In modern economic research, computers enhance our capacity of analyzing complex problems with data support. Computation is particularly important in fields involving dynamic modeling, structural equations, and massive data, such as macro, labor, and industrial organization. However, computational methods have not been part of the core curriculum of postgraduate-level economics education, whereas programming skills are critical for a postgraduate’s success in academia and industry. The objective of this course is to introduce graduate students to commonly applied computational approaches for solving econometric models, with an emphasis on numerical optimization, Bayesian MCMC, simulation-based methods, and dynamic programming.

We expect that at the end of the course a student would proficiently use at least one programming language (Stata, Matlab, R, etc).
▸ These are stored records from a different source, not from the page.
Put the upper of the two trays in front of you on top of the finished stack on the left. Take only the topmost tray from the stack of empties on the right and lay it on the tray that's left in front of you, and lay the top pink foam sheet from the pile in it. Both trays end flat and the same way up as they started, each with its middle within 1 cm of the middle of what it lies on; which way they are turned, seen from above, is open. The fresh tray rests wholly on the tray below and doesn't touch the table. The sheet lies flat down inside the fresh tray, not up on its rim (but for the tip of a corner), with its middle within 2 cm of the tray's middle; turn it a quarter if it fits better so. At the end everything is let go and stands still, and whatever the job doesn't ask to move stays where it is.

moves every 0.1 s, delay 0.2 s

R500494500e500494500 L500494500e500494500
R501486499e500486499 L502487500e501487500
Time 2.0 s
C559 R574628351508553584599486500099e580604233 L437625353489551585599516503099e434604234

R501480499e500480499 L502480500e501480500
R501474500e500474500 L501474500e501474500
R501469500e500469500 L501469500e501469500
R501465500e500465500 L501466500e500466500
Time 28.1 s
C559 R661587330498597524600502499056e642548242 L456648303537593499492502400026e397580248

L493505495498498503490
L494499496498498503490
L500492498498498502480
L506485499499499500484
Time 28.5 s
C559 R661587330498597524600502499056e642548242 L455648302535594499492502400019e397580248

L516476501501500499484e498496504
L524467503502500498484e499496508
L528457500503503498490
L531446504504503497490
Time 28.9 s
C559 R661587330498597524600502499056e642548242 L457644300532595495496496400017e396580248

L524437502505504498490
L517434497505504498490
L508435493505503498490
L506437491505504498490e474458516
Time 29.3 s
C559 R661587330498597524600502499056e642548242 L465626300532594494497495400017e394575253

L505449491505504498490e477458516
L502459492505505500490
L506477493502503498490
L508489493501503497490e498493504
Moreover, we aim to equip the students with the computational ability to tackle problems of their own research areas. 

Course Objective
This course intends to introduce students with computational methods for solving econometric problems, and expose students to extensive programming exercises. After completing this course, students should
1. have intermediate skills on using STATA, R, and MATLAB.
2. be familiar with well-known computational methods used in the current literature
3. be able to explore and potentially solve computational challenges faced by their own research. 
Course Requirement
待補 
Student Workload (expected study time outside of class per week)
 
Office Hours
 
Designated reading
 
References
1. Cameron, A. C., & Trivedi, P. K. (2005). Microeconometrics: Methods and Applications. Cambridge university press.
2. Cameron, A. C., & Trivedi, P. K. (2009). Microeconometrics Using Stata (Vol. 5, p. 706). College Station, TX: Stata press.
3. Koop, G., Poirier, D. J., & Tobias, J. L. (2007). Bayesian Econometric Methods. Cambridge University Press.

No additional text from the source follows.